In Baden-Württemberg ist ein registrierter Corona-Patient nach einer zweiten Infektion mit dem Virus gestorben.

 

Es ist der erste derartige Fall in Südwestdeutschland, der bekannt geworden ist, und womöglich auch in Deutschland. Der Mann habe im Landkreis Freudenstadt gelebt, teilte das Landesgesundheitsamt am Mittwochabend in Stuttgart mit. Im April 2020 sei erstmals eine Corona-Infektion bei ihm nachgewiesen worden. Ende Dezember 2020 habe sich der Mann erneut angesteckt.

Dies sei dann Anfang Jänner festgestellt worden. "Der Patient verstarb im weiteren Verlauf an einer Covid19-Pneumonie (Lungenentzündung) und Sepsis mit Multiorganversagen." Zuerst hatte der Rechercheverbund von WDR, NDR und "Süddeutscher Zeitung" darüber berichtet. Wie der Verbund weiter schreibt, handelt es sich um einen 73 Jahre alten Mann. Stefan Brockmann, der am Landesgesundheitsamt das Referat Gesundheitsschutz und Epidemiologie leitet, sagte der Deutschen Presse-Agentur, es sei der erste bekannte Todesfall nach einer zweiten Infektion im Südwesten Deutschlands. "Es gibt keinen Hinweis darauf, dass er eine der neuen Virusvarianten hatte", erklärte Brockmann.

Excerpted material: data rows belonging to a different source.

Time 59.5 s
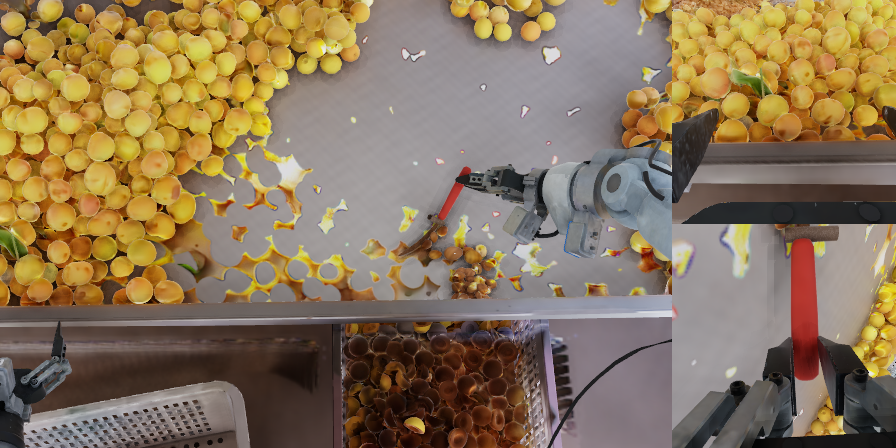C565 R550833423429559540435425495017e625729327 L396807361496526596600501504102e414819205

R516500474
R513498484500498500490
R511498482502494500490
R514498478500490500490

Der Mann habe Vorerkrankungen gehabt, sagte Brockmann. Es sei wahrscheinlich, dass er bei der ersten Infektion keine starke Immunität ausgebildet habe. Die Chance, dass sich ein Mensch ein zweites Mal mit dem Coronavirus ansteckt, sei bisher sehr gering. Es gebe vereinzelte Fälle, bei denen die Patienten beim ersten Mal nicht genügend Antikörper ausgebildet hätten.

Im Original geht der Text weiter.